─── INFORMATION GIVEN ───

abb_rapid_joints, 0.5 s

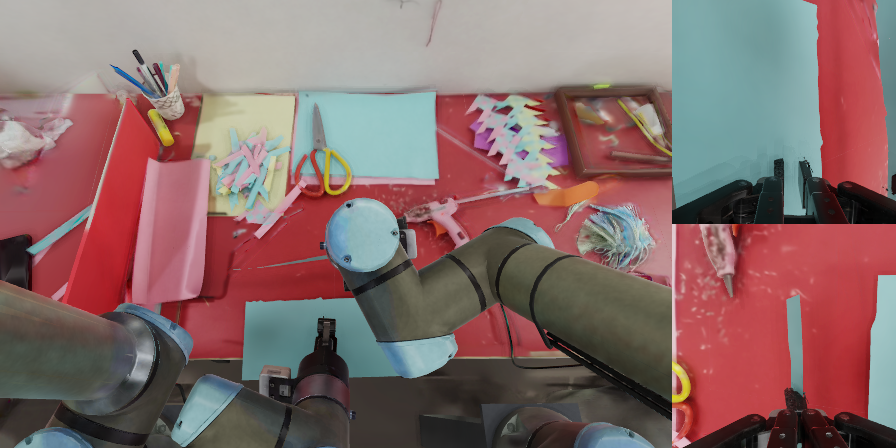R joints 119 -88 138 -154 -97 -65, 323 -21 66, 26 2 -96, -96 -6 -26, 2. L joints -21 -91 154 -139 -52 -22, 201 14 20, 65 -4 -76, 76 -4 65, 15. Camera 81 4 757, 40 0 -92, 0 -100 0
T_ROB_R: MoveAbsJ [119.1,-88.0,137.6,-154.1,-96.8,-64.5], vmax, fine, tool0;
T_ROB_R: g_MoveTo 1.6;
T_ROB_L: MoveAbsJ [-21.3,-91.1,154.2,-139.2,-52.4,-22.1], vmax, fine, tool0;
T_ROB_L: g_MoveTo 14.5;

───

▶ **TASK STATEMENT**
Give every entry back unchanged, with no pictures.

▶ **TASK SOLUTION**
abb_rapid_joints, 0.5 s

R joints 119 -88 138 -154 -97 -65, 323 -21 66, 26 2 -96, -96 -6 -26, 2. L joints -21 -91 154 -139 -52 -22, 201 14 20, 65 -4 -76, 76 -4 65, 15. Camera 81 4 757, 40 0 -92, 0 -100 0
T_ROB_R: MoveAbsJ [119.1,-88.0,137.6,-154.1,-96.8,-64.5], vmax, fine, tool0;
T_ROB_R: g_MoveTo 1.6;
T_ROB_L: MoveAbsJ [-21.3,-91.1,154.2,-139.2,-52.4,-22.1], vmax, fine, tool0;
T_ROB_L: g_MoveTo 14.5;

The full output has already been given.